Veo que sigues teniendo debilidad por las fortalezas frente al mar. Aunque nos tomó demasiado tiempo recibir una invitación formal a tu búnker.
Damián se puso de pie con lentitud, manteniendo una distancia respetuosa pero de absoluta autoridad.
—Padre, madre. Bienvenidos a casa —respondió Damián con voz firme, antes de desviar la mirada hacia Elena y extender una mano para invitarla a ponerse de pie a su lado—. Les presento a la doctora Elena Valdés... y a su hijo Mateo.

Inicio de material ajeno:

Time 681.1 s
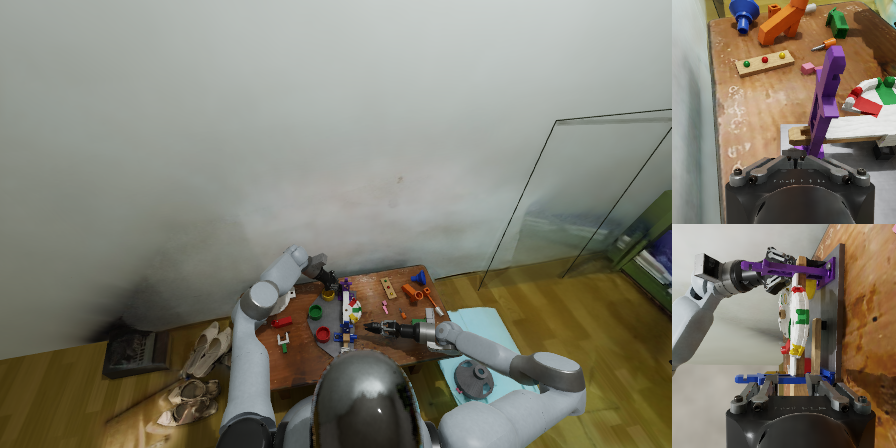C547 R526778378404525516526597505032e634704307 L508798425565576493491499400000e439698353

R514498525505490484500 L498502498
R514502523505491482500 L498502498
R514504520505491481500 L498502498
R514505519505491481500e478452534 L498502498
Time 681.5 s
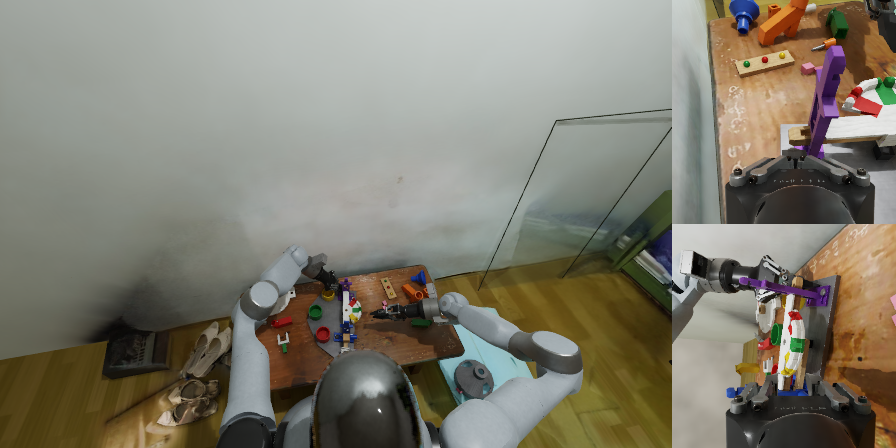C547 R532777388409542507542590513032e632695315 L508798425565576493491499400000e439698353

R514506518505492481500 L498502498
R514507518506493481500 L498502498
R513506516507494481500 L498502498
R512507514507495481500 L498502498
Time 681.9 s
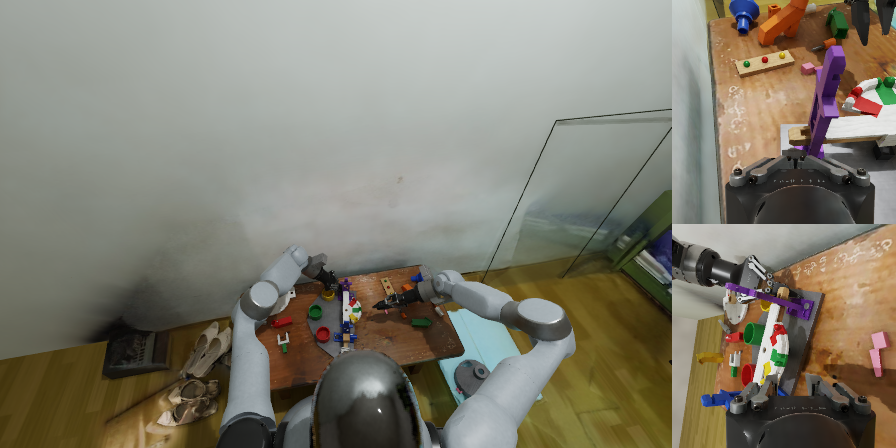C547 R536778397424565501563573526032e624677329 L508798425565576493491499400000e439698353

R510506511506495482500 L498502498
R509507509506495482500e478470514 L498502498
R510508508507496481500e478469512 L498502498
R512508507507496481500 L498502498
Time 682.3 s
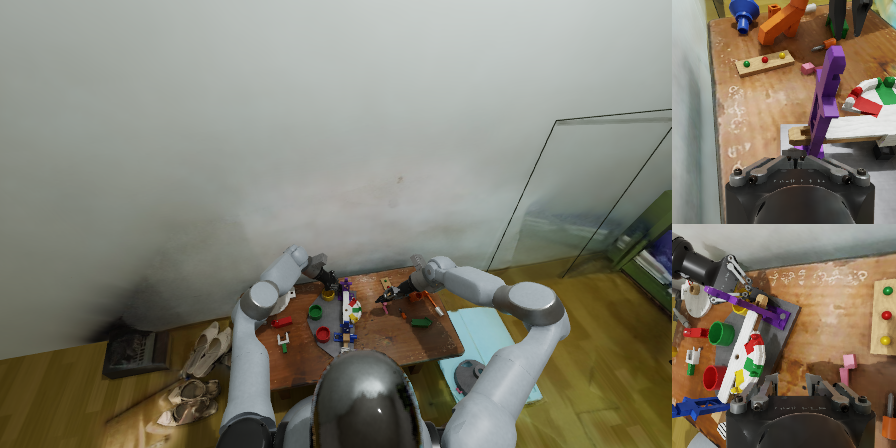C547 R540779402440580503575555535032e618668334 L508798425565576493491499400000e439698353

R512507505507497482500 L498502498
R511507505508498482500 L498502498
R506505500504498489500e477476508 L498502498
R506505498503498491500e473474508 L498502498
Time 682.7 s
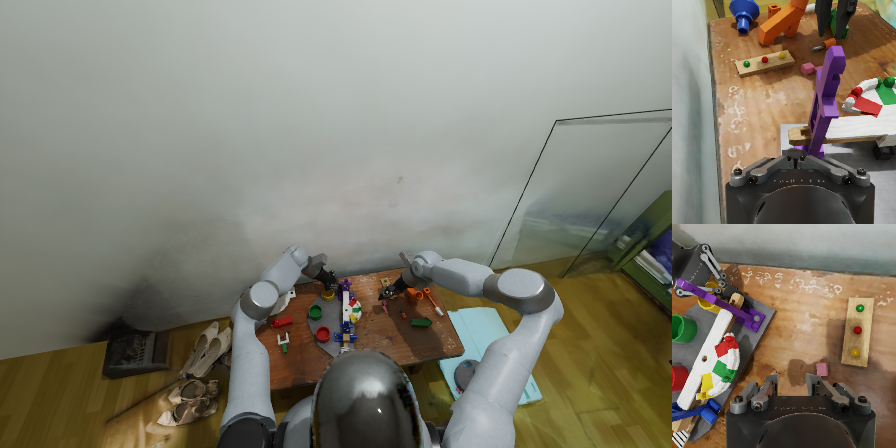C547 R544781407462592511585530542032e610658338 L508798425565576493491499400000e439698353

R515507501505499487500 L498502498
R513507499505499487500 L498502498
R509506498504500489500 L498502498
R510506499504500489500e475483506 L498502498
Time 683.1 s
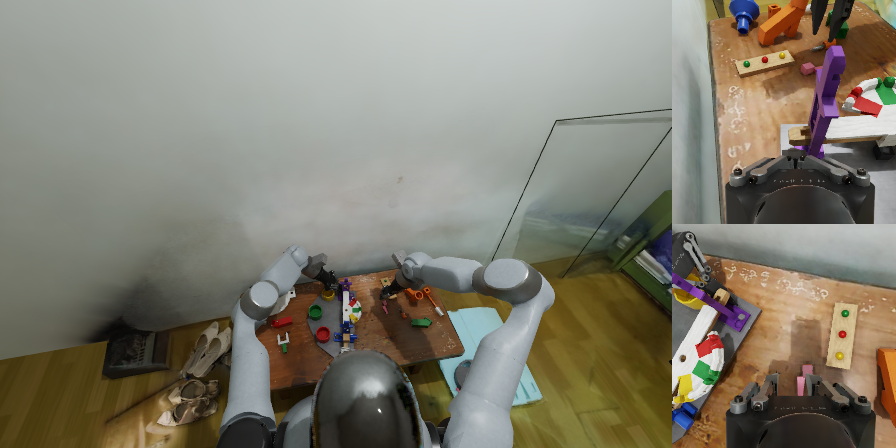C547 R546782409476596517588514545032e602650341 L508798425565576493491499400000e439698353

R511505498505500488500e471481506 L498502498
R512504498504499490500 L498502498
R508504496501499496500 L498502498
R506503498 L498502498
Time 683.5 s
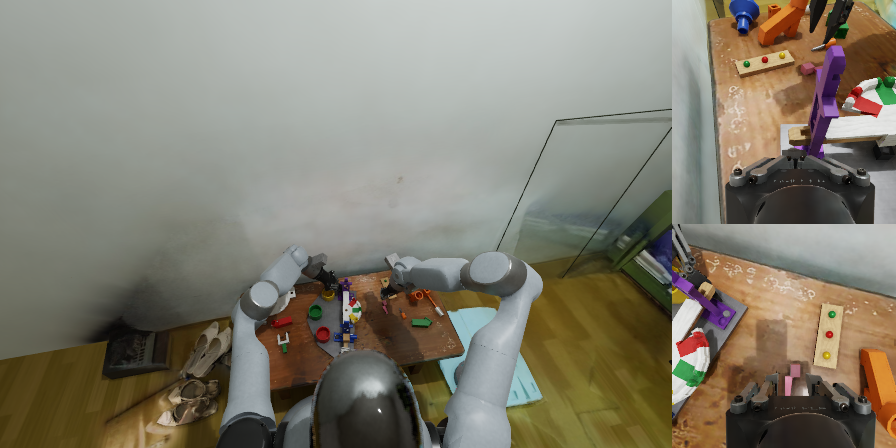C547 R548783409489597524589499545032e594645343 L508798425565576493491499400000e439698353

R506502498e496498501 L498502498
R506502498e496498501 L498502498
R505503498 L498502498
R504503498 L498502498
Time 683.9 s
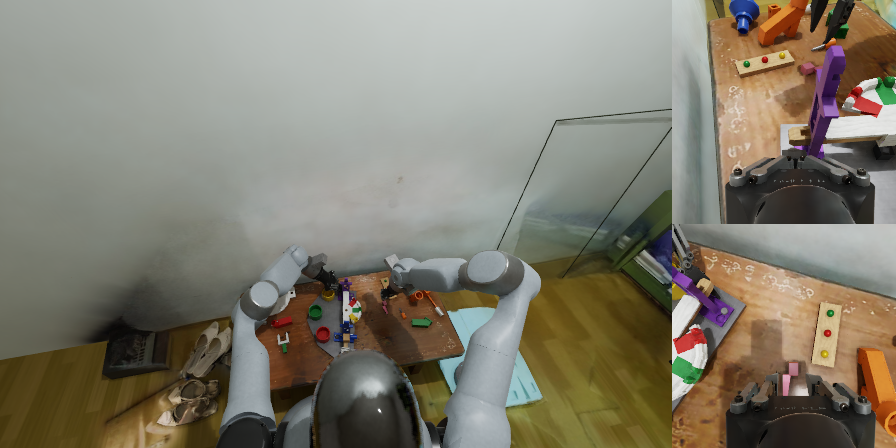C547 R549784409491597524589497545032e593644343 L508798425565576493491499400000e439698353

Doña Beatriz detuvo su andar. Sus ojos severos recorrieron a Elena de arriba abajo, midiendo cada detalle con la precisión de un juez implacable. No había una sonrisa de bienvenida en su rostro, sino el peso de décadas de tradición mafiosa donde las mujeres que entraban a la familia debían ser tan de hierro como los hombres que la mandaban.
—Una doctora —murmuró doña Beatriz con un tono cortante, cruzando los brazos sobre su abrigo—. Curioso currículum para alguien que decide meterse en el ojo del huracán de los Montenegro. Supongo que sabe muy bien dónde se está metiendo, doctora. En esta casa la lealtad no se negocia, y los errores se pagan caro.
En la mesa, Thiago contuvo la respiración y Lucía apretó los cubiertos con fuerza, dispuesta a saltar en defensa de Elena si la situación se ponía hostil.
Pero Elena no se encogió ni un solo milímetro. Al contrario, enderezó la espalda, elevando la barbilla con esa elegancia gélida y letal que la caracterizaba en los quirófanos más complejos. Sostuvo la mirada de la matriarca sin parpadear.
—Doña Beatriz —respondió Elena con voz clara, firme y absolutamente imperturbable, haciendo eco en el silencio de la sala—. No vine a esta casa a pedir permiso ni a buscar la aprobación de nadie. A lo largo de mi vida he sostenido vidas humanas entre mis manos y he tomado decisiones de vida o muerte bajo presión extrema; le aseguro que conozco perfectamente el peso de las consecuencias. Si su hijo y yo estamos aquí, no es por capricho, sino porque ambos sabemos sostener el fuego sin quemarnos.
Don Humberto abrió los ojos con sorpresa genuina. Por un segundo, el silencio fue sepulcral. Luego, una sonrisa lenta, áspera y profundamente respetuosa se dibujó en los labios del patriarca.
Don Humberto soltó una carcajada seca que retumbó en las paredes de piedra del comedor, golpeando el suelo con su bastón.
—¡Por Dios, Damián! Al fin trajiste a una mujer que no se arrodilla ante el apellido —exclamó el viejo patriarca con una chispa de aprobación en la mirada, tomando asiento a la derecha de la mesa—. Me recuerda a tu abuela, muchacha. Y eso, en esta familia, es el mayor elogio que vas a escuchar en la vida.
Doña Beatriz estudió el rostro de Elena durante unos segundos más, antes de que la comisura de sus labios se cediera en una mueca de respetuosa aceptación. Se quitó el abrigo y se sentó frente a ella.
—Más te vale que tengas razón, doctora —sentenció la matriarca con severidad, aunque sirviéndose una copa de vino—. Porque si vas a gobernar junto a mi hijo, vas a necesitar más que un bisturí para mantener a raya a los enemigos de este imperio.
Damián exhaló un suspiro imperceptible de alivio, antes de mirar de reojo a Elena con una devoción absoluta y una sonrisa lobuna. La prueba de fuego había sido superada con creces; la reina de la mafia y de los quirófanos acababa de reclamar su trono.